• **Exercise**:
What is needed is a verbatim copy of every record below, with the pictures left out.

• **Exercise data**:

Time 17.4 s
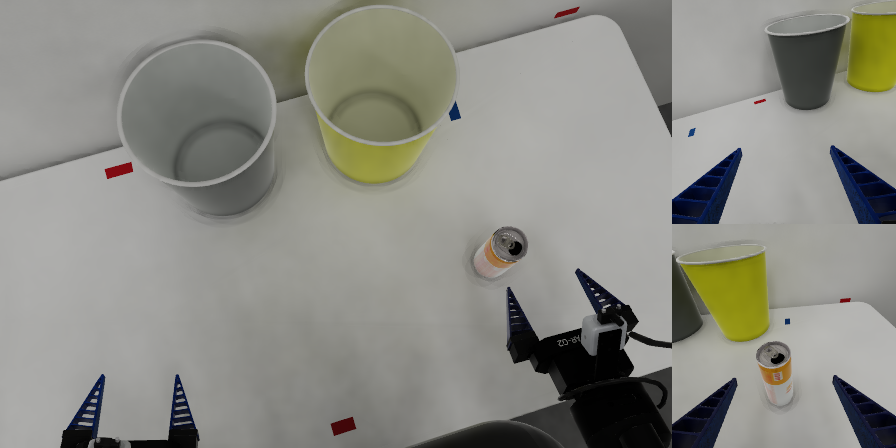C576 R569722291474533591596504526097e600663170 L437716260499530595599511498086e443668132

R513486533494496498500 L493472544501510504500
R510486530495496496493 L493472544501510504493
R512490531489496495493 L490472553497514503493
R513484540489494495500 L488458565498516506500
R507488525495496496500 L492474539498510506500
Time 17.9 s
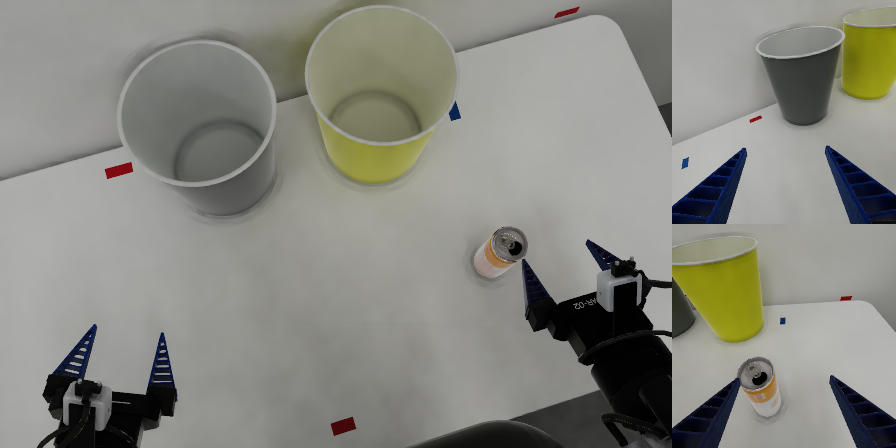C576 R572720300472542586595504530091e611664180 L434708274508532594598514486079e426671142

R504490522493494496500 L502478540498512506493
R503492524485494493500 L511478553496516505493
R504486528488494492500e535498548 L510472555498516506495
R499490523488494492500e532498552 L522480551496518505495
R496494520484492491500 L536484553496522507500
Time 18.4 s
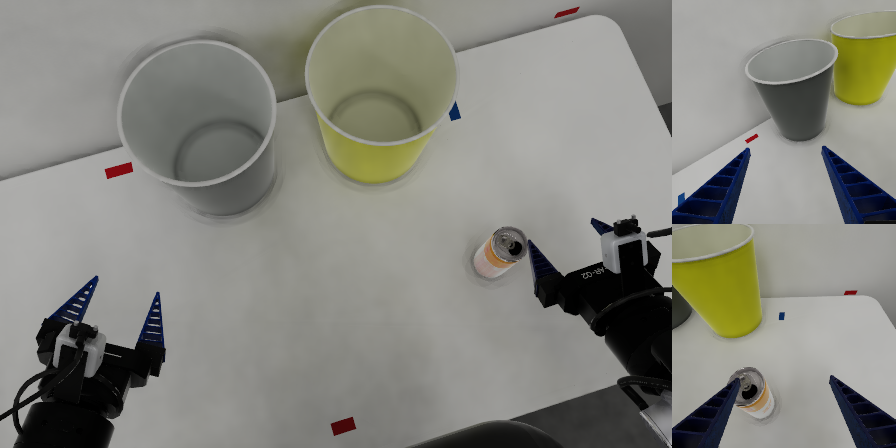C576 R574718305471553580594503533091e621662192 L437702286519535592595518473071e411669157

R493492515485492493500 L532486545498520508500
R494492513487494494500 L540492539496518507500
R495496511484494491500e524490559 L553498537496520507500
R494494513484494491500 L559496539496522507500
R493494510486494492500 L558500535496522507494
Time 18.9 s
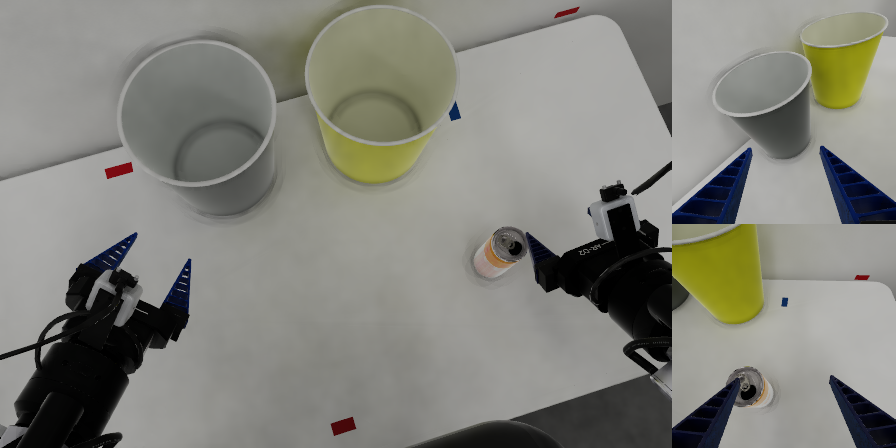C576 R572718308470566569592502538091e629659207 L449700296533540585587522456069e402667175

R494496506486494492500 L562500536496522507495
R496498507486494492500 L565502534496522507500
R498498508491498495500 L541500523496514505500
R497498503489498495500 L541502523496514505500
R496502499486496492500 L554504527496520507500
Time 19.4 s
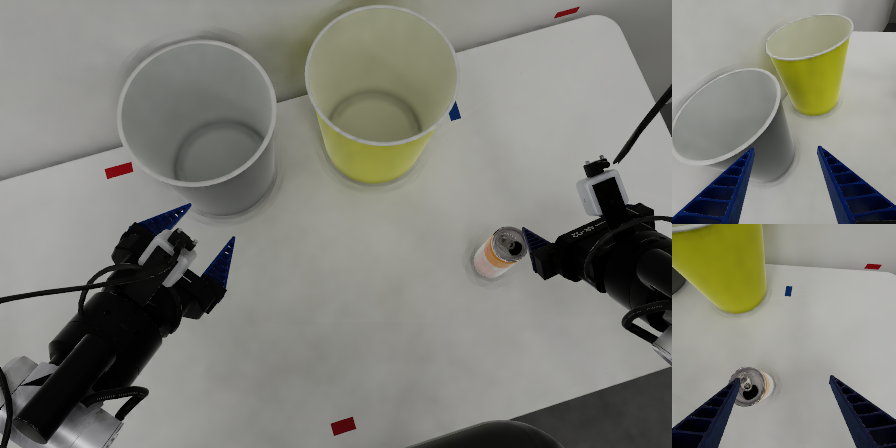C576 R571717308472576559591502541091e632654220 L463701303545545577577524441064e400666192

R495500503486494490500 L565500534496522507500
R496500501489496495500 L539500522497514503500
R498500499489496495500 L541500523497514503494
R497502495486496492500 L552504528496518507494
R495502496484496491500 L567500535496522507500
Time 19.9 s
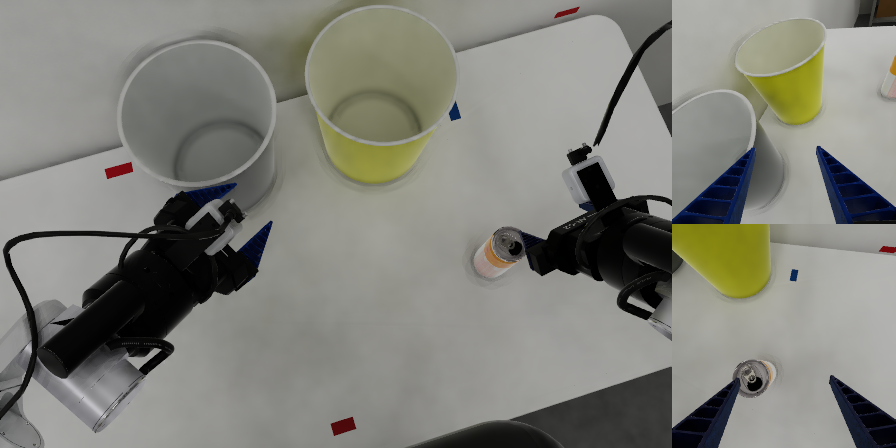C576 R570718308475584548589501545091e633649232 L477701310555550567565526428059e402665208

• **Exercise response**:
Time 17.4 s
C576 R569722291474533591596504526097e600663170 L437716260499530595599511498086e443668132

R513486533494496498500 L493472544501510504500
R510486530495496496493 L493472544501510504493
R512490531489496495493 L490472553497514503493
R513484540489494495500 L488458565498516506500
R507488525495496496500 L492474539498510506500
Time 17.9 s
C576 R572720300472542586595504530091e611664180 L434708274508532594598514486079e426671142

R504490522493494496500 L502478540498512506493
R503492524485494493500 L511478553496516505493
R504486528488494492500e535498548 L510472555498516506495
R499490523488494492500e532498552 L522480551496518505495
R496494520484492491500 L536484553496522507500
Time 18.4 s
C576 R574718305471553580594503533091e621662192 L437702286519535592595518473071e411669157

R493492515485492493500 L532486545498520508500
R494492513487494494500 L540492539496518507500
R495496511484494491500e524490559 L553498537496520507500
R494494513484494491500 L559496539496522507500
R493494510486494492500 L558500535496522507494
Time 18.9 s
C576 R572718308470566569592502538091e629659207 L449700296533540585587522456069e402667175

R494496506486494492500 L562500536496522507495
R496498507486494492500 L565502534496522507500
R498498508491498495500 L541500523496514505500
R497498503489498495500 L541502523496514505500
R496502499486496492500 L554504527496520507500
Time 19.4 s
C576 R571717308472576559591502541091e632654220 L463701303545545577577524441064e400666192

R495500503486494490500 L565500534496522507500
R496500501489496495500 L539500522497514503500
R498500499489496495500 L541500523497514503494
R497502495486496492500 L552504528496518507494
R495502496484496491500 L567500535496522507500
Time 19.9 s
C576 R570718308475584548589501545091e633649232 L477701310555550567565526428059e402665208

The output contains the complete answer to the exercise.